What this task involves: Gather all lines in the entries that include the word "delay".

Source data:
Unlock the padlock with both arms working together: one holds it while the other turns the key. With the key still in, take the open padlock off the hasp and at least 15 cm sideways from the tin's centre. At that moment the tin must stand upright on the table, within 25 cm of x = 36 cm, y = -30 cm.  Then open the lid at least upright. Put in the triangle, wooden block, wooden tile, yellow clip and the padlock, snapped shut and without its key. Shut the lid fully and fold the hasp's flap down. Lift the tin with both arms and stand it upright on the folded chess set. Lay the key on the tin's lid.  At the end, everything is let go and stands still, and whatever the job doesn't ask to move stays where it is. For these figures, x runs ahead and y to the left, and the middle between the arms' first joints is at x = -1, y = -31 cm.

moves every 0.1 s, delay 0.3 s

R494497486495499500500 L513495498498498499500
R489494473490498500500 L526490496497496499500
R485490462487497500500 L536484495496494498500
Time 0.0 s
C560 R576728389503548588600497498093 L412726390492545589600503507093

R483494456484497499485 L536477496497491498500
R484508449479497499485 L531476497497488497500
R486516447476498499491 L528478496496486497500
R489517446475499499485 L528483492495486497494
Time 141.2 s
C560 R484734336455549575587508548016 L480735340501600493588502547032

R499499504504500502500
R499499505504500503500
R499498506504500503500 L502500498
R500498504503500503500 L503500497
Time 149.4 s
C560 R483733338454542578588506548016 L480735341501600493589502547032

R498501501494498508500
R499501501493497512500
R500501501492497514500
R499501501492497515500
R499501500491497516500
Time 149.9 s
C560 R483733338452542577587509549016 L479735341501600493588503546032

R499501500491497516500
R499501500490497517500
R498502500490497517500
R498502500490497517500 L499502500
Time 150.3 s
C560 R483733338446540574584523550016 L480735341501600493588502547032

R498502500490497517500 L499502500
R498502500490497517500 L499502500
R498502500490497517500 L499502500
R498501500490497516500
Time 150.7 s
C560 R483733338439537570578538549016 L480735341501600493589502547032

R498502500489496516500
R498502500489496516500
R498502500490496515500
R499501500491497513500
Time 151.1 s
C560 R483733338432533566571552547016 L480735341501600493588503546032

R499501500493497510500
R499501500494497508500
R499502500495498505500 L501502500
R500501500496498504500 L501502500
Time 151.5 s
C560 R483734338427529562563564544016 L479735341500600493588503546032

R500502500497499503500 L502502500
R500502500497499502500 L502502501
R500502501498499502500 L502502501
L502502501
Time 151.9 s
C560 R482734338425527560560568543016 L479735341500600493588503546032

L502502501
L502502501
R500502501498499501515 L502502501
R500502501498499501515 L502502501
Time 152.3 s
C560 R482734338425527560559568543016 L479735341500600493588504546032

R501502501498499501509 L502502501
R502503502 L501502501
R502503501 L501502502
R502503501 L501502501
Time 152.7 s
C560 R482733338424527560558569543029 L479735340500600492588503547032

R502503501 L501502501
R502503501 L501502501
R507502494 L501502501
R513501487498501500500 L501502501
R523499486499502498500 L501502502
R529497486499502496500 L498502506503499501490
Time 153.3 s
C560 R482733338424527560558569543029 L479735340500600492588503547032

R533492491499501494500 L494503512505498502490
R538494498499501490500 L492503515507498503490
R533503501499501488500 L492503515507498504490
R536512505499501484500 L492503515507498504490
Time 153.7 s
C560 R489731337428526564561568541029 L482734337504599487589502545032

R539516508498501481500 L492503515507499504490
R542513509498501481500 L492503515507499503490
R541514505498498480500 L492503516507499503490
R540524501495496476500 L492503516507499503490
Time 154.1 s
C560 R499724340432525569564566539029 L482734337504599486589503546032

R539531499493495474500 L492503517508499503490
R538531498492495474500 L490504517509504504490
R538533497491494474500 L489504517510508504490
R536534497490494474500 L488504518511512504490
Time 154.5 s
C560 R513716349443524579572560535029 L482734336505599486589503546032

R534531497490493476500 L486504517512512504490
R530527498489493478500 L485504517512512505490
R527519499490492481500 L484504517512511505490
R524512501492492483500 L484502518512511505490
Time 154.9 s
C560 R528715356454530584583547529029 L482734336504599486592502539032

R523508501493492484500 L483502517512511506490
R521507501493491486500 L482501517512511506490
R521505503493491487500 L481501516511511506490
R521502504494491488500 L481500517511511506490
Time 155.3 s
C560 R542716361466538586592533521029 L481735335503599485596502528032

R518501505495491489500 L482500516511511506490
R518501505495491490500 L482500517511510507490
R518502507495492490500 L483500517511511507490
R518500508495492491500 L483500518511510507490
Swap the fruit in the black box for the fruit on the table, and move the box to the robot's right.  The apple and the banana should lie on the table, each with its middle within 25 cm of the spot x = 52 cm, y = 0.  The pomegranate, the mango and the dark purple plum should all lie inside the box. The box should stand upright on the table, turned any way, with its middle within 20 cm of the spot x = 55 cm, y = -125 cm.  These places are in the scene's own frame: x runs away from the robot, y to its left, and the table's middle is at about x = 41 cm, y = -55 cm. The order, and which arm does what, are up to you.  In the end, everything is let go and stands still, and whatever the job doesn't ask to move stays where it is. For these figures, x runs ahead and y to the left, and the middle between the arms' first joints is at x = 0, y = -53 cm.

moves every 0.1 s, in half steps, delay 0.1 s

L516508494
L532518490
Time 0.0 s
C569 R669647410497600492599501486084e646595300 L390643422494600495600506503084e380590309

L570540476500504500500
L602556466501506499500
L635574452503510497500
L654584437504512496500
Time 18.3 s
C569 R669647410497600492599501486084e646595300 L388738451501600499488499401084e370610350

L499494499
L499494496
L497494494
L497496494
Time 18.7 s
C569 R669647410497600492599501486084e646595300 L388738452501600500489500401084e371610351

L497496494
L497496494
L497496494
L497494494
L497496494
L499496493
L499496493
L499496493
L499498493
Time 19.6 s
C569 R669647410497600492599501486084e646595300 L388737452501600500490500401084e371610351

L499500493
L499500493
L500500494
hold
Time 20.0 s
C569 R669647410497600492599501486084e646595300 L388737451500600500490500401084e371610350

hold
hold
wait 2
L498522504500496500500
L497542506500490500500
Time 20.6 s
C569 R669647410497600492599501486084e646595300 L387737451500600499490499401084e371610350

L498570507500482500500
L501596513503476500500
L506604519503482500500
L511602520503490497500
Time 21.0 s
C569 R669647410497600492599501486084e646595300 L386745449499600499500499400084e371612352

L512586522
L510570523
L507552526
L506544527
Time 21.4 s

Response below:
moves every 0.1 s, delay 0.3 s
moves every 0.1 s, in half steps, delay 0.1 s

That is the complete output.